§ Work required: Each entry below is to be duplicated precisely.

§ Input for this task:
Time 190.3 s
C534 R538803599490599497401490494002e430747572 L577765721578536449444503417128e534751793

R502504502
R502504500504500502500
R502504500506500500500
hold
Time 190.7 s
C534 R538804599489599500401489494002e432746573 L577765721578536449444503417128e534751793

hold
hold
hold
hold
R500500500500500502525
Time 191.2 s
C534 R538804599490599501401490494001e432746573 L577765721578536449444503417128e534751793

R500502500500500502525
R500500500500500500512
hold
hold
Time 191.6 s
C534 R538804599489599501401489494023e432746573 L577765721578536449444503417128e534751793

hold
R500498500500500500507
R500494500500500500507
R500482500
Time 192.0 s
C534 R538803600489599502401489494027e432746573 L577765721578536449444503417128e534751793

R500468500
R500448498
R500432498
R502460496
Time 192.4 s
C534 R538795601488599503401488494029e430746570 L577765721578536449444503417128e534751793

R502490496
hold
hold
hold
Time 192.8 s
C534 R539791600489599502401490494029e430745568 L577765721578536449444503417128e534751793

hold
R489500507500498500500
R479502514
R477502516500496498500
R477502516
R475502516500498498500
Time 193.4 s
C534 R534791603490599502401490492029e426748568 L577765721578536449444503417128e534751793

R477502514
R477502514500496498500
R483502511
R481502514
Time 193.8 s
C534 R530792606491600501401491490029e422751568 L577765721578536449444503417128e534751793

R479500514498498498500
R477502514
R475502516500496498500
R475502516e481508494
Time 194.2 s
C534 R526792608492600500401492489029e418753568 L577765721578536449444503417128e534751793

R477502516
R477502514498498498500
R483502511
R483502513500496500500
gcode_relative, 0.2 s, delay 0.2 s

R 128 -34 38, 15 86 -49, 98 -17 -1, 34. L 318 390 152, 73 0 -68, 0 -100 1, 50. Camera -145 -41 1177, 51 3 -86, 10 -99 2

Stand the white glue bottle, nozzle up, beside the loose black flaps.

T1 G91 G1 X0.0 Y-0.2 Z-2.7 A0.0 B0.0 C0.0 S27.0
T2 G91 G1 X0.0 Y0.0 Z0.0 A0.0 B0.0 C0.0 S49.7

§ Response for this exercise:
Time 190.3 s
C534 R538803599490599497401490494002e430747572 L577765721578536449444503417128e534751793

R502504502
R502504500504500502500
R502504500506500500500
hold
Time 190.7 s
C534 R538804599489599500401489494002e432746573 L577765721578536449444503417128e534751793

hold
hold
hold
hold
R500500500500500502525
Time 191.2 s
C534 R538804599490599501401490494001e432746573 L577765721578536449444503417128e534751793

R500502500500500502525
R500500500500500500512
hold
hold
Time 191.6 s
C534 R538804599489599501401489494023e432746573 L577765721578536449444503417128e534751793

hold
R500498500500500500507
R500494500500500500507
R500482500
Time 192.0 s
C534 R538803600489599502401489494027e432746573 L577765721578536449444503417128e534751793

R500468500
R500448498
R500432498
R502460496
Time 192.4 s
C534 R538795601488599503401488494029e430746570 L577765721578536449444503417128e534751793

R502490496
hold
hold
hold
Time 192.8 s
C534 R539791600489599502401490494029e430745568 L577765721578536449444503417128e534751793

hold
R489500507500498500500
R479502514
R477502516500496498500
R477502516
R475502516500498498500
Time 193.4 s
C534 R534791603490599502401490492029e426748568 L577765721578536449444503417128e534751793

R477502514
R477502514500496498500
R483502511
R481502514
Time 193.8 s
C534 R530792606491600501401491490029e422751568 L577765721578536449444503417128e534751793

R479500514498498498500
R477502514
R475502516500496498500
R475502516e481508494
Time 194.2 s
C534 R526792608492600500401492489029e418753568 L577765721578536449444503417128e534751793

R477502516
R477502514498498498500
R483502511
R483502513500496500500
gcode_relative, 0.2 s, delay 0.2 s

R 128 -34 38, 15 86 -49, 98 -17 -1, 34. L 318 390 152, 73 0 -68, 0 -100 1, 50. Camera -145 -41 1177, 51 3 -86, 10 -99 2

Stand the white glue bottle, nozzle up, beside the loose black flaps.

T1 G91 G1 X0.0 Y-0.2 Z-2.7 A0.0 B0.0 C0.0 S27.0
T2 G91 G1 X0.0 Y0.0 Z0.0 A0.0 B0.0 C0.0 S49.7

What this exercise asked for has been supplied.